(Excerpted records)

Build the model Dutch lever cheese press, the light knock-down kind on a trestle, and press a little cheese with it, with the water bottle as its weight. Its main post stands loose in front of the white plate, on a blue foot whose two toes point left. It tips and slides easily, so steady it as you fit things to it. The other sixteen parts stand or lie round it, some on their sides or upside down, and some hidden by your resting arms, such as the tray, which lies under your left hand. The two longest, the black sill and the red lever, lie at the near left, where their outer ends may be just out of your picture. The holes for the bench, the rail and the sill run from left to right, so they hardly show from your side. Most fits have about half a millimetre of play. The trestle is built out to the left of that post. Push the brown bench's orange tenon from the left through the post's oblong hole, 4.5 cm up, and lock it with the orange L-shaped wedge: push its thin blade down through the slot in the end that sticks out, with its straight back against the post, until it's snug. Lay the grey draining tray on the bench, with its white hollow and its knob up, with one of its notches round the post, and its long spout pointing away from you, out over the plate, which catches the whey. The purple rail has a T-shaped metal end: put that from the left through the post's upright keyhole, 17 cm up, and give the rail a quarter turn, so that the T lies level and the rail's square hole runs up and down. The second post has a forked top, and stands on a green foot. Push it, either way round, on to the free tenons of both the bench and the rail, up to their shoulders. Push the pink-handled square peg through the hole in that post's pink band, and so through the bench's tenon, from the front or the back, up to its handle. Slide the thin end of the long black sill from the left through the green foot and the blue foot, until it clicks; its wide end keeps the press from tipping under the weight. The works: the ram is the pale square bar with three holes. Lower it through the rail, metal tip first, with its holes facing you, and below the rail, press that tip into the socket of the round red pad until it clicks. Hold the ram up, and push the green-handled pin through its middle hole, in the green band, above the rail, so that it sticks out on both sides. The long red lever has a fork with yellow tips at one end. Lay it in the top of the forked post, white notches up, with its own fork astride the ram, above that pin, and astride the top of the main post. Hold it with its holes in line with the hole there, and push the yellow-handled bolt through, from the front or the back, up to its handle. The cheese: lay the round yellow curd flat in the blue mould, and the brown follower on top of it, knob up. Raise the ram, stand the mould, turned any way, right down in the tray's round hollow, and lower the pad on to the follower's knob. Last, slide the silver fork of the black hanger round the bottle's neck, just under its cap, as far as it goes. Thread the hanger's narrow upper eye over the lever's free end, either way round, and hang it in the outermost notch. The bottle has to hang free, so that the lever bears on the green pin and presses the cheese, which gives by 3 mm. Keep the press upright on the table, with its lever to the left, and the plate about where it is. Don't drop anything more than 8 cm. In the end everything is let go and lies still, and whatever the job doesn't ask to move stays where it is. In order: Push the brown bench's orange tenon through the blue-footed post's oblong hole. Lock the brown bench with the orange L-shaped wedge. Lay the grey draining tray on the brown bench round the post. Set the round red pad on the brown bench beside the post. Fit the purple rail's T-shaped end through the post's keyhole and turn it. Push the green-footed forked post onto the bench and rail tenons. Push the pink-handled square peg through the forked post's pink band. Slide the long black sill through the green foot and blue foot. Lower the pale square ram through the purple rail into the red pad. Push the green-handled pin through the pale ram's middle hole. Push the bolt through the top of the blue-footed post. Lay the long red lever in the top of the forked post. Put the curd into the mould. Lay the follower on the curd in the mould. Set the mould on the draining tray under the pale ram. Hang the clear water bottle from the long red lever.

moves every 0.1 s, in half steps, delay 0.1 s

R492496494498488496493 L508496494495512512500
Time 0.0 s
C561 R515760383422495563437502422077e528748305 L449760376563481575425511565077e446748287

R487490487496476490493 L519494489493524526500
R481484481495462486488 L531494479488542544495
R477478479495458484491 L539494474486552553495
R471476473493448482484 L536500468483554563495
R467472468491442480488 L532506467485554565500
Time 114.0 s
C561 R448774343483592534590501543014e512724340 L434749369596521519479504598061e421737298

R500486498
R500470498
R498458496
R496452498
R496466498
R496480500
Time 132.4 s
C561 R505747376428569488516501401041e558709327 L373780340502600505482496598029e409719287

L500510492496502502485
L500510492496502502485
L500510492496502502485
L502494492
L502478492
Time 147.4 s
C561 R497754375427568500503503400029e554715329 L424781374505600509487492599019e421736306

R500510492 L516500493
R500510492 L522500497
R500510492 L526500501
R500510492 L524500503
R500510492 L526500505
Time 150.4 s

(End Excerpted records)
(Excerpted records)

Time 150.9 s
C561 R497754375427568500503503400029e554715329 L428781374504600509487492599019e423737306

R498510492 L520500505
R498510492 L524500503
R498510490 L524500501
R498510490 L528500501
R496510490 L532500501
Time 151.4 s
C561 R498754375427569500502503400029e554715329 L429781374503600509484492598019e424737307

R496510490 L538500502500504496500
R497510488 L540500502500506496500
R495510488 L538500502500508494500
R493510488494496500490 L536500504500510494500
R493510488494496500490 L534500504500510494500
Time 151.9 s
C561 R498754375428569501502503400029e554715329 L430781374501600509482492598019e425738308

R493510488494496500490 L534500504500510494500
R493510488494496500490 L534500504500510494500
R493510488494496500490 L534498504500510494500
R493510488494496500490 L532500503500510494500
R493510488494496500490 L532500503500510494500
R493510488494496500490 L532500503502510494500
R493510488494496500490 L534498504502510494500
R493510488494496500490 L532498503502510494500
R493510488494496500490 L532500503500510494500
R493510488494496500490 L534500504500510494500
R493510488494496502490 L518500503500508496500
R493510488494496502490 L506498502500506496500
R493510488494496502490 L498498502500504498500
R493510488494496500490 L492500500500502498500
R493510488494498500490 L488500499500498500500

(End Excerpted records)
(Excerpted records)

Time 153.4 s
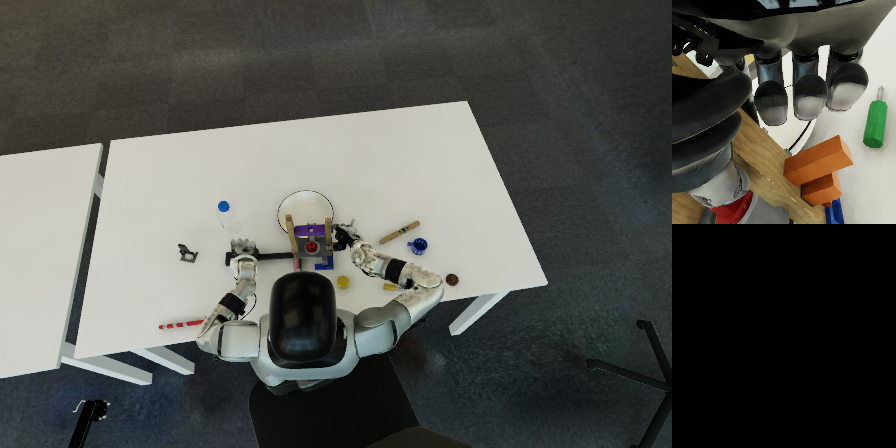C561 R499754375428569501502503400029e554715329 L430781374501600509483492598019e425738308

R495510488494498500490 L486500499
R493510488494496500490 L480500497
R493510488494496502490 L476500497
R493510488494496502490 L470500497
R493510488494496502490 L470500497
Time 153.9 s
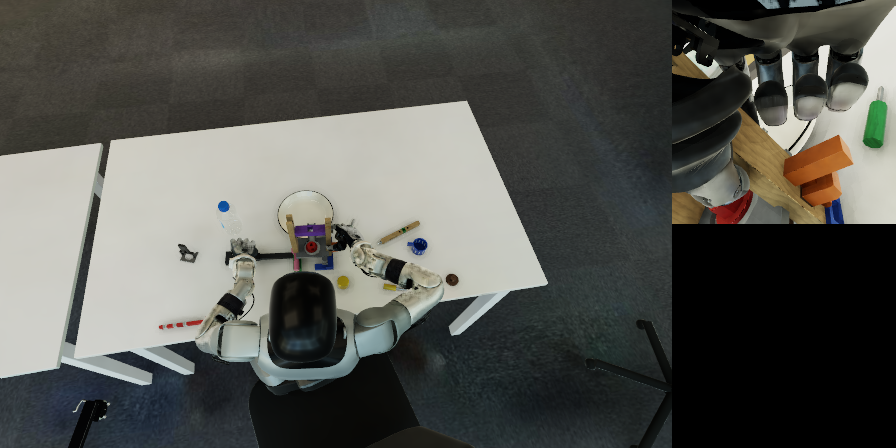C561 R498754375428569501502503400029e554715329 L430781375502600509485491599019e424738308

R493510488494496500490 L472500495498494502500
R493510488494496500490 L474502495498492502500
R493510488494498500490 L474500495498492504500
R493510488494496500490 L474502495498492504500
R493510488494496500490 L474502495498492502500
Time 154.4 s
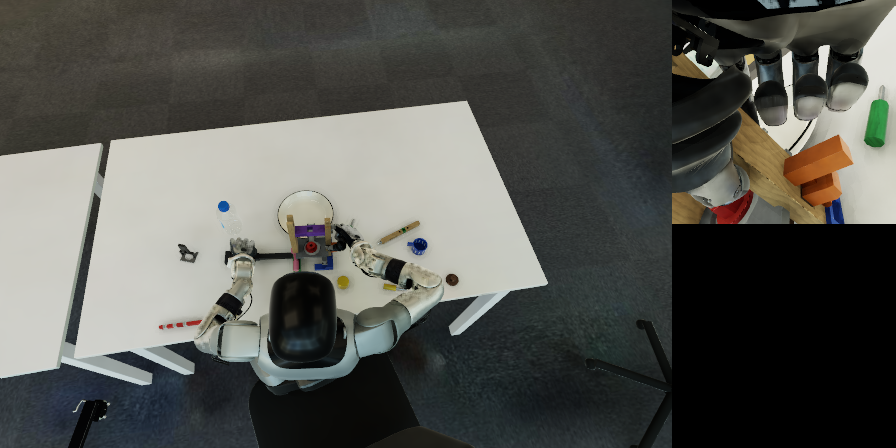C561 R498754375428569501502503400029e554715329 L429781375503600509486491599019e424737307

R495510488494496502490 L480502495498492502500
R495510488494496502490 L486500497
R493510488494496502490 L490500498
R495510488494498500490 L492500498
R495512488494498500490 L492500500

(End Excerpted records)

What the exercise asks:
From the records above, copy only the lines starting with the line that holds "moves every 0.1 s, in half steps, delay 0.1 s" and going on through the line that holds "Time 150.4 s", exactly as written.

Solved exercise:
moves every 0.1 s, in half steps, delay 0.1 s

R492496494498488496493 L508496494495512512500
Time 0.0 s
C561 R515760383422495563437502422077e528748305 L449760376563481575425511565077e446748287

R487490487496476490493 L519494489493524526500
R481484481495462486488 L531494479488542544495
R477478479495458484491 L539494474486552553495
R471476473493448482484 L536500468483554563495
R467472468491442480488 L532506467485554565500
Time 114.0 s
C561 R448774343483592534590501543014e512724340 L434749369596521519479504598061e421737298

R500486498
R500470498
R498458496
R496452498
R496466498
R496480500
Time 132.4 s
C561 R505747376428569488516501401041e558709327 L373780340502600505482496598029e409719287

L500510492496502502485
L500510492496502502485
L500510492496502502485
L502494492
L502478492
Time 147.4 s
C561 R497754375427568500503503400029e554715329 L424781374505600509487492599019e421736306

R500510492 L516500493
R500510492 L522500497
R500510492 L526500501
R500510492 L524500503
R500510492 L526500505
Time 150.4 s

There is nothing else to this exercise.